Autistic Disorder; Behavior; Dendrites; Electrophysiology; Neurobiology; Neurodegenerative Diseases; Microscopy, Fluorescence, Multiphoton
Our laboratory examines the structure and function of synapses in the mammalian neocortex and their contribution to complex circuit activity and behavior. We are particularly interested in applying an array of methodological approaches, including electrophysiology, 2-photon imaging and transmitter photo-uncaging, optogenetics, and viral tracing to both reduced preparations and intact behaving animals. In this way, we hope to bridge the gaps between molecular, cellular, and systems neuroscience.
Specialized Terms: Synaptic Integration; GABAergic Inhibition; Dendrites; Electrophysiology; Multiphoton Imaging
Extensive Research Description
Development, function, and plasticity of inhibitory GABAergic circuits.
The balance of synaptic excitation and inhibition is thought to be critical for normal brain function and is disrupted in a variety of neuropsychiatric disorders. In the neocortex, this balance is maintained by an intricate dance between excitatory glutamatergic pyramidal neurons and inhibitory GABAergic interneurons. A major challenge to understanding the role of GABAergic inhibition is the incredible diversity of interneurons, with different subtypes defined by molecular, electrophysiological, and anatomical features corresponding to distinct functions in local microcircuits. In our studies, we use acute brain slice preparations to dissect the organization of GABAergic synapses and their ability to regulate postsynaptic activity. We have focused particularly on inhibition targeting pyramidal neuron dendrites, which influences both electrical and biochemical signaling in the postsynaptic cell. We are also using in vivo approaches to explore the role of different interneuron populations in the control of learning and perception.
Cortical microcircuits underlying visually-guided behavior.
Visual information is encoded by neuronal activity in the primary visual cortex, whose diverse anatomical projections route these signals to various downstream locations that subserve different aspects of perception, learning, and motor output. Outputs from pyramidal neurons in Layer 5 form the major pathway by which cortical information is communicated to subcortical structures, including the basal ganglia, superior colliculus, and brain stem. We are using novel viral tracing approaches to understand the organization of these outputs, combined with 2-photon calcium imaging in vivo to track the activity of identified Layer 5 neurons during the performance of visually-guided behaviors.
Neuromodulation: providing functional flexibility to cortical circuits.
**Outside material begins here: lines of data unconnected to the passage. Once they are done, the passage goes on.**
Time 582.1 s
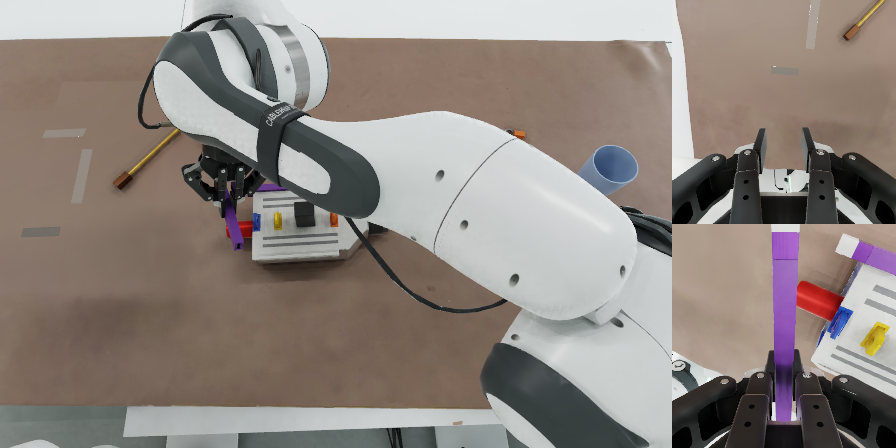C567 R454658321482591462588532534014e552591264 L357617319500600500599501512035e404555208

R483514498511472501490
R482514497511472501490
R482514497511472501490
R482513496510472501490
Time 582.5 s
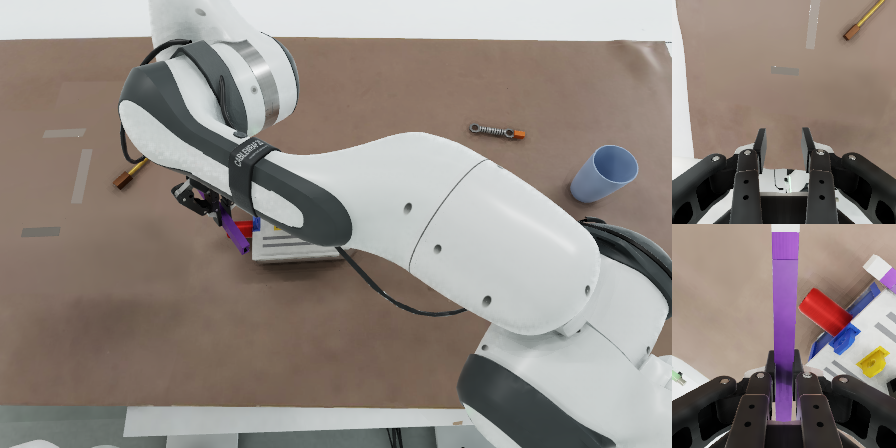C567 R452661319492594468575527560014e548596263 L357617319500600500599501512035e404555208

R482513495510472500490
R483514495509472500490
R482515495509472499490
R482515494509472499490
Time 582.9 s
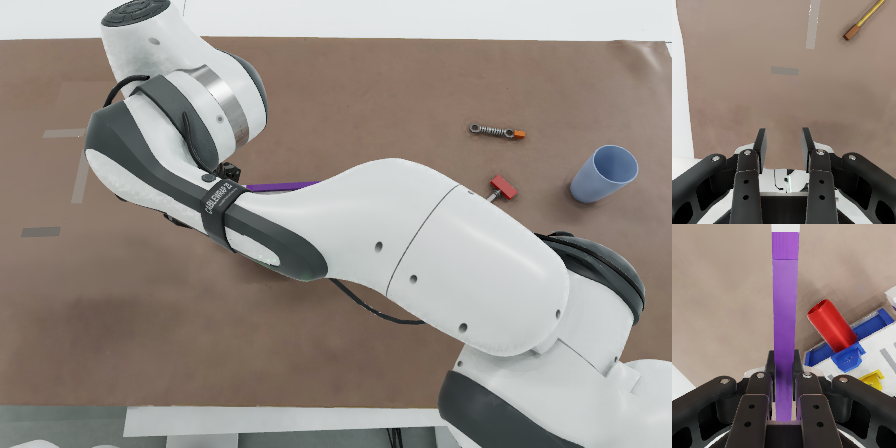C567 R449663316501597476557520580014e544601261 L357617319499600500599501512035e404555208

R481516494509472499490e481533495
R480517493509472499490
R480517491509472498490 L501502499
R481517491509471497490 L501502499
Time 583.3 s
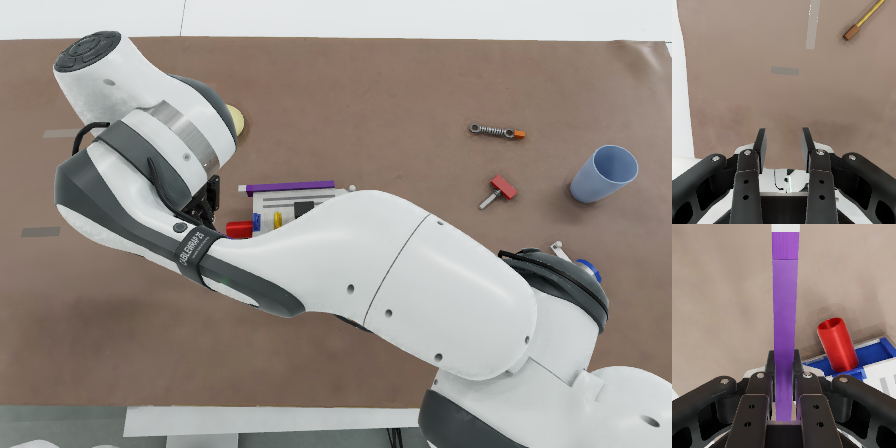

Adaptive behavior over the life of an organism requires a nervous system with sufficiently stable wiring to support long-term memory but plastic enough to adjust to rapid changes in environmental context. Much of this dynamic flexibility is provided by neuromodulators such as dopamine, norepinephrine, and acetylcholine, which influence neuronal excitability and synaptic transmission. We are using a combination of approaches to study the cellular mechanisms and functional actions of neuromodulation on identified microcircuits in the mouse visual cortex. Studies in both brain slices and intact behaving animals provide us with a rich array of data to understand how neuromodulation influences behavior.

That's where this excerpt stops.